Trend Micro has determined that the TropicTrooper/Earth Centaur APT actor targeted organizations in the transportation industry and transport-related government agencies in July 2020. It was observed that the group tried to access some internal documents (such as flight schedules and documents for financial plans) and personal information on the compromised hosts (such as search histories). The threat group used Internet Information Services (IIS) server and Exchange server vulnerabilities as entry points to further deploy webshells, .NET loader and first stage backdoors. Depending on the target, it uses backdoors with different protocols, and it can also use the reverse proxy to bypass the monitoring of network security systems. The group uses open-source frameworks to make customized backdoors. This enables it to create new backdoor variants more efficiently. After successfully exploiting a vulnerable system, the threat actor will use multiple hacking tools to discover and compromise machines on the victim’s intranet and tools for exfiltration. It exploits vulnerable websites and uses them as C2 servers.
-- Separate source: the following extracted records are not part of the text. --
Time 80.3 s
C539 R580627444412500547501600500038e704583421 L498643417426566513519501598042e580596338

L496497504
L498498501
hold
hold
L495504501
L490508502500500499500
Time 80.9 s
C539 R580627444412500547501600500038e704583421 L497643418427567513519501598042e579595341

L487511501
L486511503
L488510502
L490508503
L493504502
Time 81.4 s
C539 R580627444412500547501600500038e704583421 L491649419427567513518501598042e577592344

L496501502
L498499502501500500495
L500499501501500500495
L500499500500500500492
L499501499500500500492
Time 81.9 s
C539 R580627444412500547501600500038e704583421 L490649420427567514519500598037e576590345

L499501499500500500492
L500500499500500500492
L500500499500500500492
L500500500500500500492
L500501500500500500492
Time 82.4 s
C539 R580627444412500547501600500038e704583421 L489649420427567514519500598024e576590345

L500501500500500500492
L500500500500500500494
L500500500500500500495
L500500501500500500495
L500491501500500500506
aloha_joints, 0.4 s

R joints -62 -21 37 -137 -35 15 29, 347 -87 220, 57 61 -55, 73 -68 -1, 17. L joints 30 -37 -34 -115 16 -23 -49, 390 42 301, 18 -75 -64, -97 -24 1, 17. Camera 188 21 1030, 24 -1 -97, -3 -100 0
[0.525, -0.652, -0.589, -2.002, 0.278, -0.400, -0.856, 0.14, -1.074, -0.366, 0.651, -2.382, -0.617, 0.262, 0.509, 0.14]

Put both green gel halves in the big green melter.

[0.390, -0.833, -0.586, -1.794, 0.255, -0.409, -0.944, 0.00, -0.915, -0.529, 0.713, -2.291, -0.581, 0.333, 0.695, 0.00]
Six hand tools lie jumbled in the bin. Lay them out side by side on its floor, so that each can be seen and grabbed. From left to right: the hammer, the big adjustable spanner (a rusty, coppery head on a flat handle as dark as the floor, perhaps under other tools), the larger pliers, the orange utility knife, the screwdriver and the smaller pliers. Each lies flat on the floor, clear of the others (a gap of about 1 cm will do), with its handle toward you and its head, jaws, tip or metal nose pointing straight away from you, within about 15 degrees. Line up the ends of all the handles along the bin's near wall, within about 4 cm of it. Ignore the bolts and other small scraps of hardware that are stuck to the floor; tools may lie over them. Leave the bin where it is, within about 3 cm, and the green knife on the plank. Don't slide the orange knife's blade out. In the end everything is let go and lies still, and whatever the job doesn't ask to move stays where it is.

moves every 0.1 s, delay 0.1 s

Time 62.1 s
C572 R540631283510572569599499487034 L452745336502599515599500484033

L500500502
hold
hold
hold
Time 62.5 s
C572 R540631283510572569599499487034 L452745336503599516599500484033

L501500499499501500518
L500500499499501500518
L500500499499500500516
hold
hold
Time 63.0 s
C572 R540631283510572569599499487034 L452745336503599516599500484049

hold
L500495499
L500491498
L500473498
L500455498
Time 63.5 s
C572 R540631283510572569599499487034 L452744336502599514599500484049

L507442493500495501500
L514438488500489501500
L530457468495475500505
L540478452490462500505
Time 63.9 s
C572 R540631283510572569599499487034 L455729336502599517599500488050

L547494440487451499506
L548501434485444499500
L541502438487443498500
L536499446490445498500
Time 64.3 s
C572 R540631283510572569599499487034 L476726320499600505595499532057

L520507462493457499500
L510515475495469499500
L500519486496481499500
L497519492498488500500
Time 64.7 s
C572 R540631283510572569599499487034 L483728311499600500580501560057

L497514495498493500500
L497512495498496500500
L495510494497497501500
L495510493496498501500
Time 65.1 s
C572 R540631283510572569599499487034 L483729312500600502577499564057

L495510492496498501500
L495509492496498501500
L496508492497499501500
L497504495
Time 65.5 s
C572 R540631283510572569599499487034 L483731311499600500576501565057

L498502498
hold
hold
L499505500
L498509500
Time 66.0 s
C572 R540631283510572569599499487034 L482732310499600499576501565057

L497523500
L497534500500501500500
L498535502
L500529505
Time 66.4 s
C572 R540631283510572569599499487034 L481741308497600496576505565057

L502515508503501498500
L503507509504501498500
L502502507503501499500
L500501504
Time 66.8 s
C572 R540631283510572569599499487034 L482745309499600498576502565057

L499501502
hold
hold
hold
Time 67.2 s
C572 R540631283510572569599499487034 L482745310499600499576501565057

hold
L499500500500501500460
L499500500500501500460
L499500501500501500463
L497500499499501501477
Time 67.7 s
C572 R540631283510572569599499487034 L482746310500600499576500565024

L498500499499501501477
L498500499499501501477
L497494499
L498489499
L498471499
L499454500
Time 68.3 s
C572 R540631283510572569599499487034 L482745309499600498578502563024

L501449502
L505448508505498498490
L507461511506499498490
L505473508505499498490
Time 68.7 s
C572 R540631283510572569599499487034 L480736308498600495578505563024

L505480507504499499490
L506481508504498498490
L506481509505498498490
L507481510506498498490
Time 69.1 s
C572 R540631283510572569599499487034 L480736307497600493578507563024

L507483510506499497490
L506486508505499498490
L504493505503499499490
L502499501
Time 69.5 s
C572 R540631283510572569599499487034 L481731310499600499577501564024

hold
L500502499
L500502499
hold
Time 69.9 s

Stages of Earth Centaur’s intrusion process (Source: Trend Micro)

Karakurt group attacks

Accenture Security has identified a new threat group, which calls itself Karakurt Hacking Team. The threat group is financially motivated, opportunistic in nature and focuses solely on data exfiltration and subsequent extortion. Accenture Security is currently aware of over 40 victims spanning multiple industry verticals, including energy, industrial and manufacturing, and organization sizes. Of known victims, 95% are based in North America and the remaining 5% in Europe. It typically uses credential access as the initial vector into victims’ networks and utilizes applications already installed to move laterally and exfiltrate data, if available. In addition, the threat group will typically contact the victim multiple times, using different communication methods, to apply additional pressure during extortion attempts.